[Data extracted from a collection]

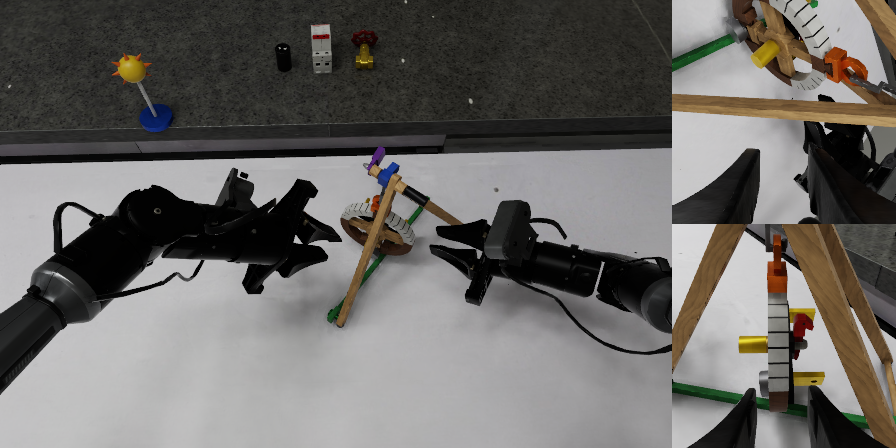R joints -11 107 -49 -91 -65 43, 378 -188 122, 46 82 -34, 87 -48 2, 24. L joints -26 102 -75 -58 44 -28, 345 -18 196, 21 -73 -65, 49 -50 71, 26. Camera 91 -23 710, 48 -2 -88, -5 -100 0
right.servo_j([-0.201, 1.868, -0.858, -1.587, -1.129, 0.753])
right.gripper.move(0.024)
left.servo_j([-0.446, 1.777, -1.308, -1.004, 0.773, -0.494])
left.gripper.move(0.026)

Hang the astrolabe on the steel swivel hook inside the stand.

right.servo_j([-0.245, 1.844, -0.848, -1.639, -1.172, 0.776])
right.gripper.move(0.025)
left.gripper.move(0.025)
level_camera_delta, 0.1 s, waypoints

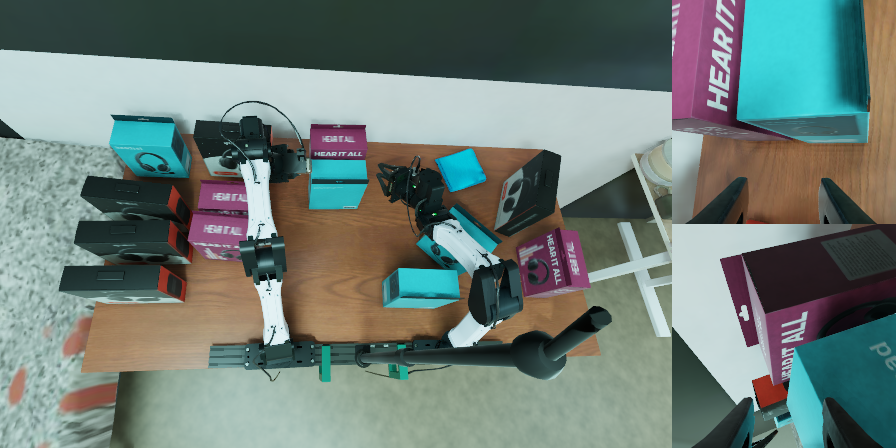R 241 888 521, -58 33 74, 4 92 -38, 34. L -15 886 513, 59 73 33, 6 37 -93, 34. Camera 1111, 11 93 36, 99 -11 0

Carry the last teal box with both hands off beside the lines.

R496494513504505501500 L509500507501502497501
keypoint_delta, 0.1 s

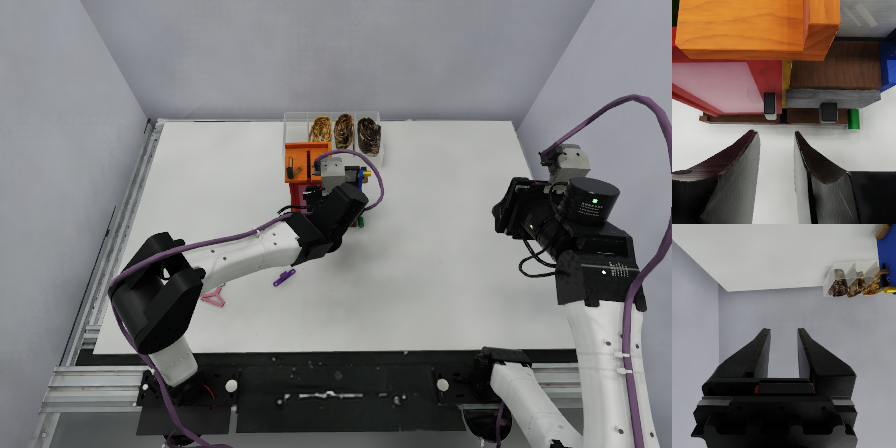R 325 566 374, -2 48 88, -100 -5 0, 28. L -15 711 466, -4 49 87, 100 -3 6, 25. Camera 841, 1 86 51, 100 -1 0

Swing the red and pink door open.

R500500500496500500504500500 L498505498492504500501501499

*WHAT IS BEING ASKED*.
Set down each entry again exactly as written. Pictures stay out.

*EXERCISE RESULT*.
R joints -11 107 -49 -91 -65 43, 378 -188 122, 46 82 -34, 87 -48 2, 24. L joints -26 102 -75 -58 44 -28, 345 -18 196, 21 -73 -65, 49 -50 71, 26. Camera 91 -23 710, 48 -2 -88, -5 -100 0
right.servo_j([-0.201, 1.868, -0.858, -1.587, -1.129, 0.753])
right.gripper.move(0.024)
left.servo_j([-0.446, 1.777, -1.308, -1.004, 0.773, -0.494])
left.gripper.move(0.026)

Hang the astrolabe on the steel swivel hook inside the stand.

right.servo_j([-0.245, 1.844, -0.848, -1.639, -1.172, 0.776])
right.gripper.move(0.025)
left.gripper.move(0.025)
level_camera_delta, 0.1 s, waypoints

R 241 888 521, -58 33 74, 4 92 -38, 34. L -15 886 513, 59 73 33, 6 37 -93, 34. Camera 1111, 11 93 36, 99 -11 0

Carry the last teal box with both hands off beside the lines.

R496494513504505501500 L509500507501502497501
keypoint_delta, 0.1 s

R 325 566 374, -2 48 88, -100 -5 0, 28. L -15 711 466, -4 49 87, 100 -3 6, 25. Camera 841, 1 86 51, 100 -1 0

Swing the red and pink door open.

R500500500496500500504500500 L498505498492504500501501499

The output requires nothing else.